Sandy Bligh and Diane Thorp take creative break

Artists in residence get together to enjoy a week of creativity at Sidney's Tulista Gallery.

Sandy Bligh, left, and Diane Thorp take a break from work and get in touch with their creative side as this week’s Artists in Residence at the Tulista Park Gallery.

Sandy Bligh, left, and Diane Thorp take a break from work and get in touch with their creative side as this week’s Artists in Residence at the Tulista Park Gallery.

Sandy Bligh and Diane Thorp are back at the Tulista Park Gallery this week to set up their Artists in Residence studio.

Thorp is a weaver and painter who does mixed media work, whereas Bligh is a painter who focusses on realism and abstract patterns in watercolour and acrylics.

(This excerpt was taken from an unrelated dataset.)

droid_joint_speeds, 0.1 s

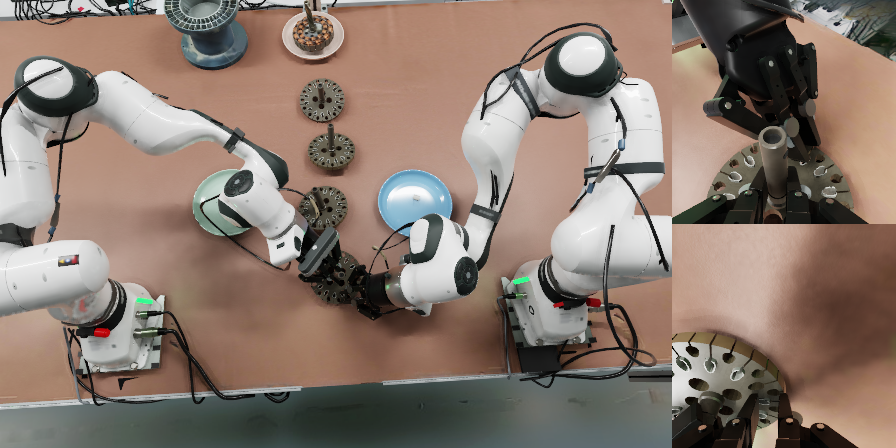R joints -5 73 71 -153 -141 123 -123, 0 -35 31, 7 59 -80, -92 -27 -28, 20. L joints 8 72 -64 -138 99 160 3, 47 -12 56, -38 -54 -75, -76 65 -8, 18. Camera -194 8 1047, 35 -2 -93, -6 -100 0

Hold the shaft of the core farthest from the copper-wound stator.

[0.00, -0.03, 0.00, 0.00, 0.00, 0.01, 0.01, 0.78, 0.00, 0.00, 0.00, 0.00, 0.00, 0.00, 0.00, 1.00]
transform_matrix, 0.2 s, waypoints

This is around their fourth time showing at the Community Arts Council of the Saanich Peninsula’s Tulista Park Gallery together.

“This week is just a way for us to get out of our homes and set some time to painting because both of us are really busy,” Bligh told the PNR.

Bligh has been painting for as long as she can remember, getting her first oil painting set when she was six.

“So that’s been more than 50 years lets say,” she said with a laugh.

For her work life, she is an accountant and she said painting is what she likes to do most in her downtime.

“My downtime needs to be something that’s creative, which is painting.”

Thorp, a weaver with 40 years experience in the art form, said in an email to the PNR that Sidney residents may remember the Town Crier’s cape, which she designed and completed on her loom. In the past few years, she has branched out into multi-media work and during this week she will have her sample loom set up to work on some new ideas she has, which incorporates Mylar in the artwork.

Both artists are past chairs of the Sidney Fine Art Show, which is how they got to know each other. Bligh is currently the Art Show designer and has been doing that since it first began.

Bligh said the two of them have collaborated on some work. She said their joint show this week gives them a chance to talk about art while they are at the Gallery.

She would call it informal teaching, as she said people like to come in and watch, but they don’t always like to ask questions. She also said that people come in and think they can never do what’s in front of them, but Bligh disagrees.

“I think anybody can be an artist. Learning the technique is one thing — it’s learning how to see and translate that into your work. That’s the difference I think.”

Their work will be on display and for sale this week.